— Так восстания не будет?
— Не знаю. Тянутся бесконечные прения. Голова от них кругом идет… Но как бы там ни было, а Райниса мы обязаны сохранить. Они ищут его, чтобы убить. Это точно. И вообще, если мы победим, он сможет сразу же возвратиться. Одним словом, увози его поскорее.
Они уходили в леса, сгибаясь под тяжестью добытого оружия. Цепной мост через ров был опущен. Мужчины и женщины в крестьянских одеждах молча смотрели, как выходят они из разбитых ворот, над которыми чернел замшелый крест меченосцев. Впереди раскрывался неоглядный синий простор, за спиной пылал брюгенский замок.
ГЛАВА 28
Как обычно, в половине десятого утра государь вошел в рабочий кабинет. Сменив для разнообразия полковничий китель на черкеску с газырями, он неожиданно ощутил удалую раскованность или, скорее, ту безмятежную легкость, с какой вставал после сна только в далеком детстве. Шевельнулось нетерпеливое предчувствие, что все дурное, гнетущее осталось далеко позади и его ожидает радостный сюрприз, за которым последуют хмельные головокружительные дни безудержного веселья. Вспомнилась рождественская елка в Малахитовом зале и первое в жизни настоящее ружьецо, которое папенька спрятал под глазурованный снег. Как екнуло сердце тогда. Почудилось, что это только начало бесчисленных чудес.
Взглянув на груду бумаг, Николай затуманился привычной скукой и подумал, что никого из министров, назначенных к приему, видеть вовсе не желает. Кроме Алешеньки Бирилева — он такой забавник и знает кучу анекдотов — все они зануды… Внутренним усилием царь заставил себя переключиться на другое, приятное, и мысленно восстановил поразивший его облик могучего мужичка, которого намедни пригласила к вечернему чаю жена. Вот истинно русский человек! Цельный в своей силе и простоте. И фамилия такая забавная: Распутин. Не позабудешь.
Николай отодвинул сообщение о доходе, поступившем в казну от продажи водки, на котором начертал вчера наискосок только одно слово: «Однако!», и тут же попалась на глаза неприятная докладная о забастовках на железной дороге Петергоф — Петербург.

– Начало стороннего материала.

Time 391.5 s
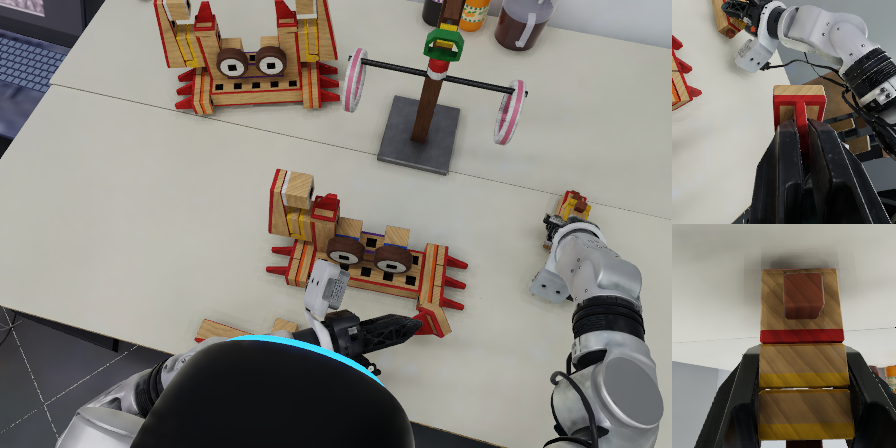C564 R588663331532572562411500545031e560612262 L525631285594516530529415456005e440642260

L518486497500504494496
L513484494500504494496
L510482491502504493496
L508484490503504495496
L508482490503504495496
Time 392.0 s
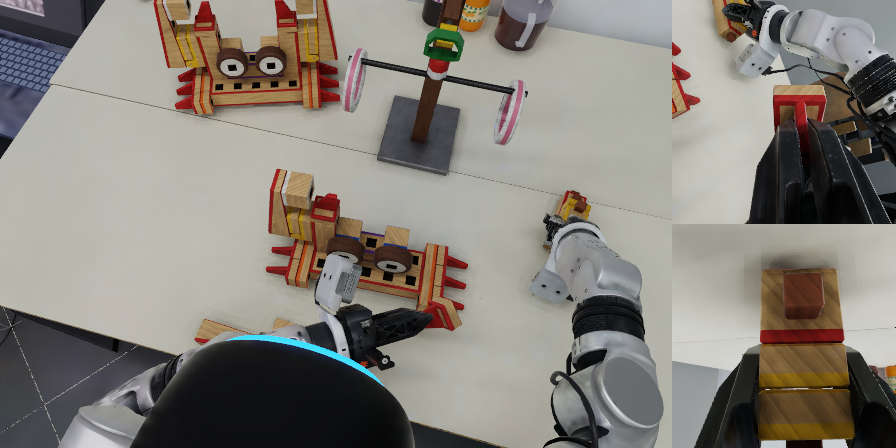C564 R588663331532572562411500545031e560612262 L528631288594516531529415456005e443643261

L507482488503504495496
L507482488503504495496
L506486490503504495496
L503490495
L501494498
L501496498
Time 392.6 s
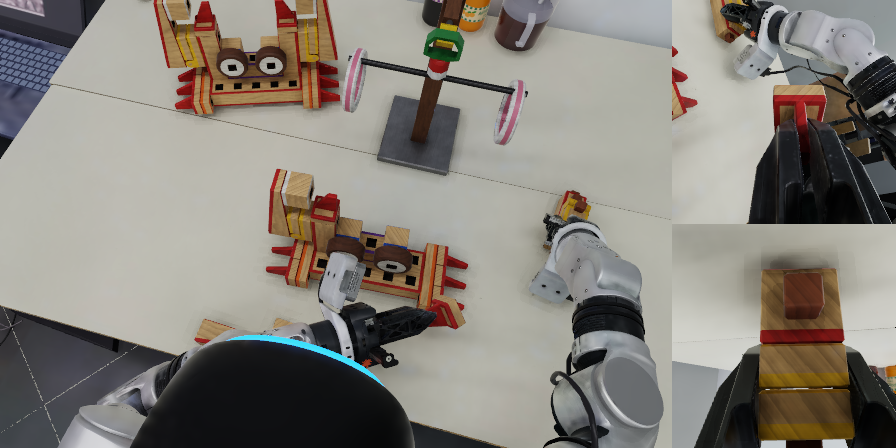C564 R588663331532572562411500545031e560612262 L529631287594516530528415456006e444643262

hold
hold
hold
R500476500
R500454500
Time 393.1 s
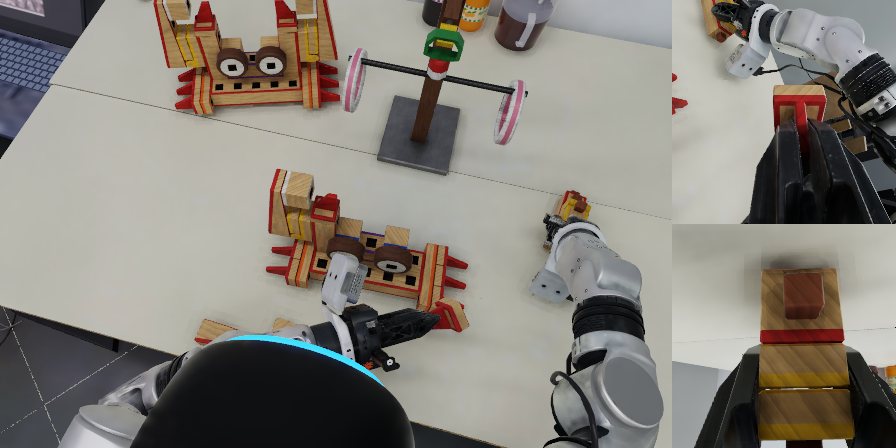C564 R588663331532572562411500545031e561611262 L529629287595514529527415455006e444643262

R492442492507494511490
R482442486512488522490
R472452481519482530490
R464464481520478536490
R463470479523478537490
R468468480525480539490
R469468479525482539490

Еще храня в душе отголосок утренней безмятежности, он локтем отодвинул документ и, стараясь не прикасаться пальцами к бумаге, наложил резолюцию: «Хоть вплавь добирайся!» Настроение было безнадежно испорчено. Перед глазами замелькали свинцовая зыбь Финского залива и силуэт корабля, застывшего на виду у всего Петергофа. Конечно, спасибо Вилли, что он не оставил их в такую минуту и выслал лучший из номерных эсминцев хохзеефлотте «V-110», но прохвосту Витте он никогда не простит указующего перста в сторону дыма на морском горизонте. А эта мерзкая газетенка, в развязном гаерском тоне сообщившая, будто в заливе «болталась целая флотилия нерусского происхождения и службы»! Царь даже поежился при мысли, что первым, кого он примет сегодня, будет именно Витте, виновник и свидетель его унижения. Неужели и правда вопрос стоял тогда так остро: либо подпись, либо отъезд? Дядя уверяет, что так. Но ведь православные любят своего государя? Вчерашний мужичок, например? Простой, удивительно простой и бесхитростный человек.
Однако пора заняться делами. Николай раскрыл папку с донесениями о крупных беспорядках в Москве, Севастополе, Новороссийске, Саратове, Закавказье и прибалтийских губерниях. Не принес Манифест успокоения на истерзанную российскую землю, обманули крючкотворы-законники.
Вошел Витте. Сдержанно поклонился. Дождавшись приветствия государя, легитимной привилегией которого было первое слово, доложил:
— Курляндский губернатор ходатайствует о снятии военного положения.
— Вот как? Наладилось?
— Напротив, ваше величество, под давлением обстоятельств.
— Весьма удивлен. Так и передайте, весьма удивлен.
— Положение в губернии резко ухудшилось после рейда, предпринятого отрядом графа Брюгена по хуторам, чьи хозяева были заподозрены в разбое. Решительные, пожалуй, чересчур решительные действия этого господина только раздули начавшие угасать угли ненависти.
— Ай да молодец! — впервые за долгие дни государь выразил в разговоре со своим премьером неподдельное восхищение. — И вообще, Сергей Юльевич, взять бы всех этих революционеров да утопить в заливе! — Он вышел из-за стола, давая понять, что прием закончен, и, подойдя к окну, долгим тоскующим взглядом уставился на белую пустыню Невы. Чьи-то глубокие следы обозначились на снегу синеватой петляющей цепочкой. — После Дурново я хотел бы вновь переговорить с вами, Сергей Юльевич.